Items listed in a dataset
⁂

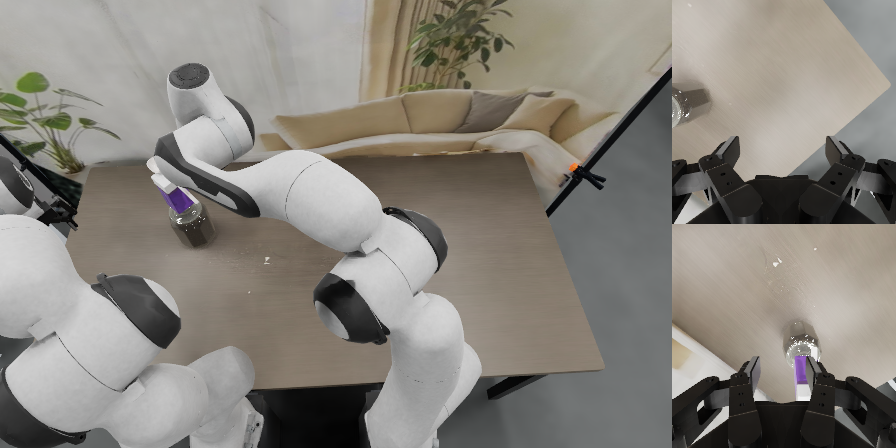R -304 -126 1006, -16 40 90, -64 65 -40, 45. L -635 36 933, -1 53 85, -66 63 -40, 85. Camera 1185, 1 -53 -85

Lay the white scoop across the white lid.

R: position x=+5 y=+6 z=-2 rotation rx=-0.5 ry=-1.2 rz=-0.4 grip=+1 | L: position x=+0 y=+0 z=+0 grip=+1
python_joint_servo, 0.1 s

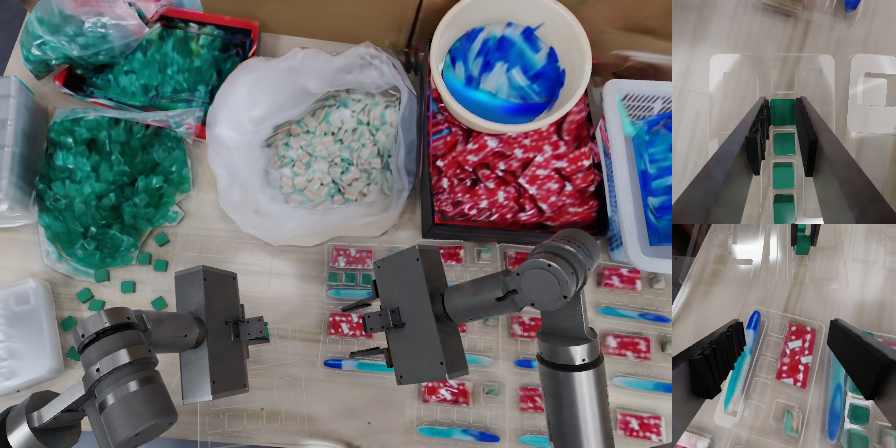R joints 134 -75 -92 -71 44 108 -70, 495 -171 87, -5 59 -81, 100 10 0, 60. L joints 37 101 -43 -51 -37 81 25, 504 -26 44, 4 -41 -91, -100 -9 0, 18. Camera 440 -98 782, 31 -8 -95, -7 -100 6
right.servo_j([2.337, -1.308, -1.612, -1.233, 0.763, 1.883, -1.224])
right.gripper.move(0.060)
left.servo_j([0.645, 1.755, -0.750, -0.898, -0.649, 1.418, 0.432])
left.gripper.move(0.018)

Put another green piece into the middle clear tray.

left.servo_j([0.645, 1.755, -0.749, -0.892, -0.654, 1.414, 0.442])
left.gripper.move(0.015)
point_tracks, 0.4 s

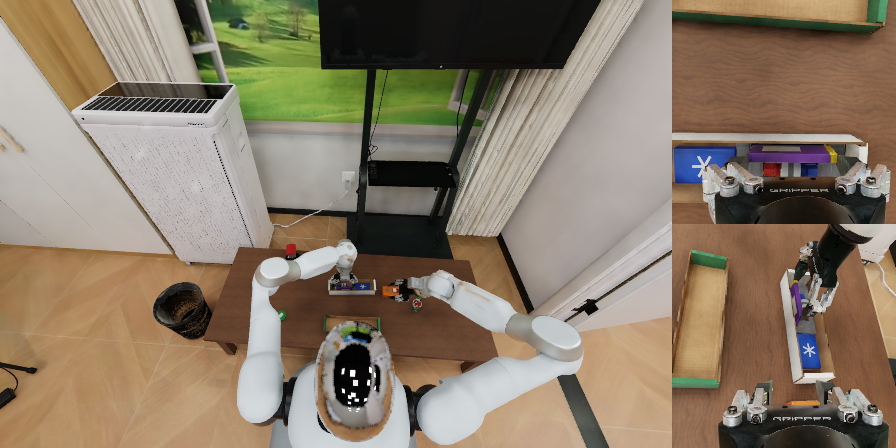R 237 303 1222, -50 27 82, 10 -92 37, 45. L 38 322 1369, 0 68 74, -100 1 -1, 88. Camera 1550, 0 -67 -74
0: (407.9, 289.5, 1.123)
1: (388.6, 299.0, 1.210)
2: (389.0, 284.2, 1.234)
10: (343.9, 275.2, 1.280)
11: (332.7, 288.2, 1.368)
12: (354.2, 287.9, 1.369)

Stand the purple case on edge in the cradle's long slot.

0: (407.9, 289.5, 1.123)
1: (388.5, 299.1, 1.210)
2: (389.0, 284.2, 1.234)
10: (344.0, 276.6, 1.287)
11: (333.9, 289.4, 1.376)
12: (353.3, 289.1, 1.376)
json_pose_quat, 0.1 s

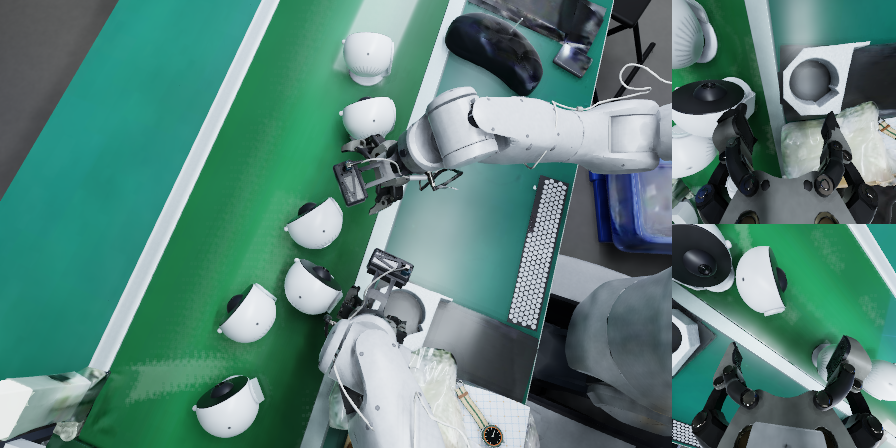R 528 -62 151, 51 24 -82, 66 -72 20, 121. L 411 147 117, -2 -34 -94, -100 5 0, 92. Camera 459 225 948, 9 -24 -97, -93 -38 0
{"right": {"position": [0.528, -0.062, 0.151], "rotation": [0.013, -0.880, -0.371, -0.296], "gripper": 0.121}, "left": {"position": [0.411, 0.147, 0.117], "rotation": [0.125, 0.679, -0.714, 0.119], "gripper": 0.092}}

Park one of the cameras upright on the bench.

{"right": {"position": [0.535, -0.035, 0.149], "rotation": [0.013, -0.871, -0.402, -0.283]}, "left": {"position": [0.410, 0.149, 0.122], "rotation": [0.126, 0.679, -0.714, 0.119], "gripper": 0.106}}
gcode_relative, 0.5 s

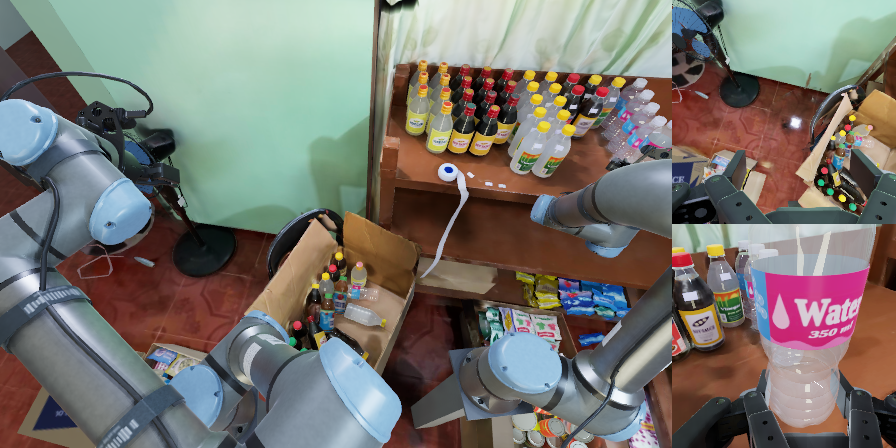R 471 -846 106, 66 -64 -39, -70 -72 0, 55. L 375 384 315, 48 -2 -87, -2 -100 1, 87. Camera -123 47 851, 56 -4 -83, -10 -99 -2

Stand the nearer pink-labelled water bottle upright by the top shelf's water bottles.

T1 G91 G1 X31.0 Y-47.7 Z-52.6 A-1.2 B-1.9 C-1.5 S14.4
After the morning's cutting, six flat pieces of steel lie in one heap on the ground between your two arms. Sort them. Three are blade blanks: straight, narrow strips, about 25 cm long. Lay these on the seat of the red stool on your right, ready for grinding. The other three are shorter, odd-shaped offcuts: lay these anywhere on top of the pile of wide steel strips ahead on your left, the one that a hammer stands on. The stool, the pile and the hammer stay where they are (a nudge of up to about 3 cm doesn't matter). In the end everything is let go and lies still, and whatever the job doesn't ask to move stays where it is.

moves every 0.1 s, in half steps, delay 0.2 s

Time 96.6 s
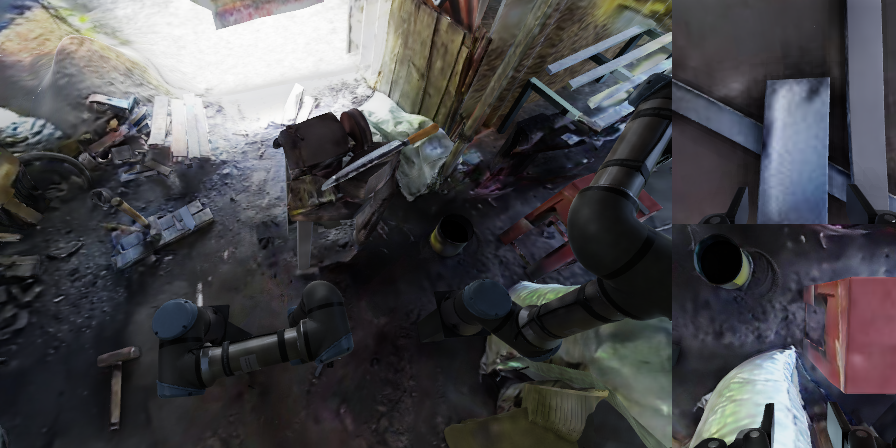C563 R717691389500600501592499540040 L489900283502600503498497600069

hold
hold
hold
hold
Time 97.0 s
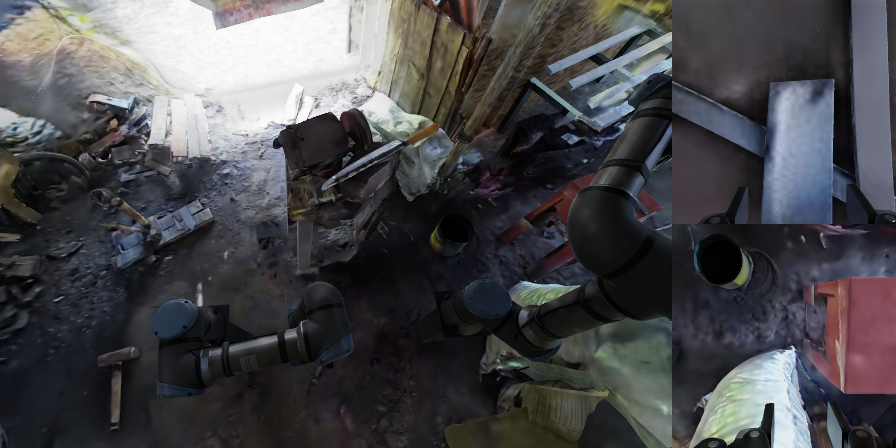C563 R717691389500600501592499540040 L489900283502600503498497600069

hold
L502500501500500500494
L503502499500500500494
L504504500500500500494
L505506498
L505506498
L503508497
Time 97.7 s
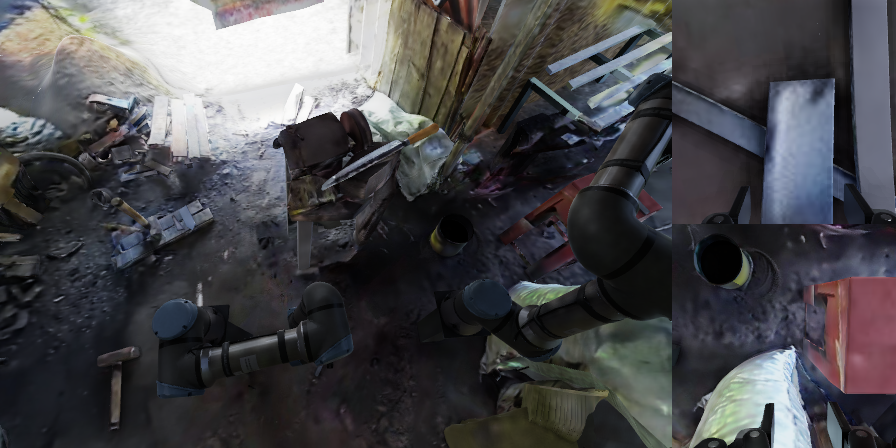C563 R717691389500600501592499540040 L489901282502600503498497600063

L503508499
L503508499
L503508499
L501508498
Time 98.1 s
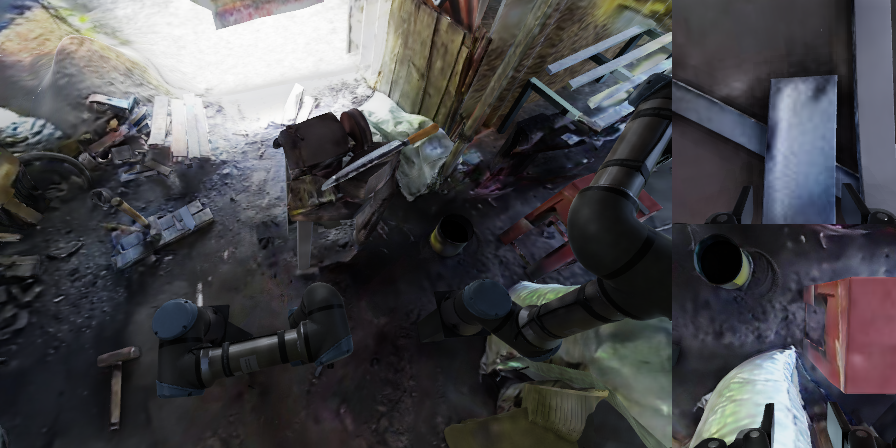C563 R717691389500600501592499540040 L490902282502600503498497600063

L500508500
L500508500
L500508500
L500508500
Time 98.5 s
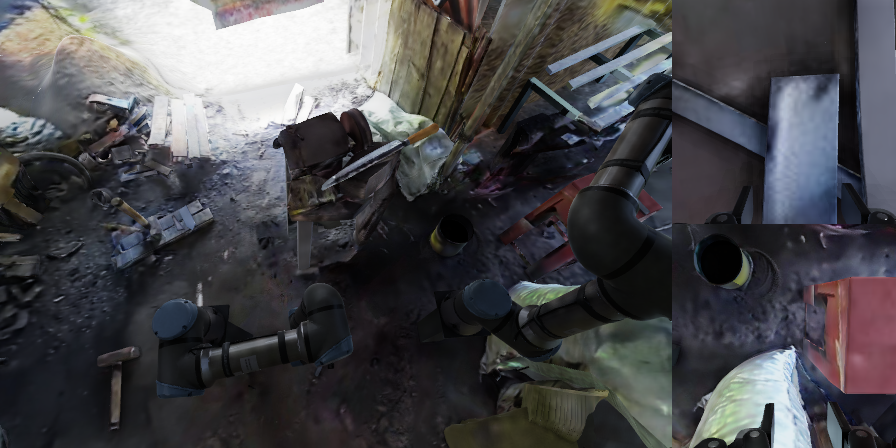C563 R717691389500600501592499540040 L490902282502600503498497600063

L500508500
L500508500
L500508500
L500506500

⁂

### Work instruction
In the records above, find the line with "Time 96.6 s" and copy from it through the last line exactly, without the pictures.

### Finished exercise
Time 96.6 s
C563 R717691389500600501592499540040 L489900283502600503498497600069

hold
hold
hold
hold
Time 97.0 s
C563 R717691389500600501592499540040 L489900283502600503498497600069

hold
L502500501500500500494
L503502499500500500494
L504504500500500500494
L505506498
L505506498
L503508497
Time 97.7 s
C563 R717691389500600501592499540040 L489901282502600503498497600063

L503508499
L503508499
L503508499
L501508498
Time 98.1 s
C563 R717691389500600501592499540040 L490902282502600503498497600063

L500508500
L500508500
L500508500
L500508500
Time 98.5 s
C563 R717691389500600501592499540040 L490902282502600503498497600063

L500508500
L500508500
L500508500
L500506500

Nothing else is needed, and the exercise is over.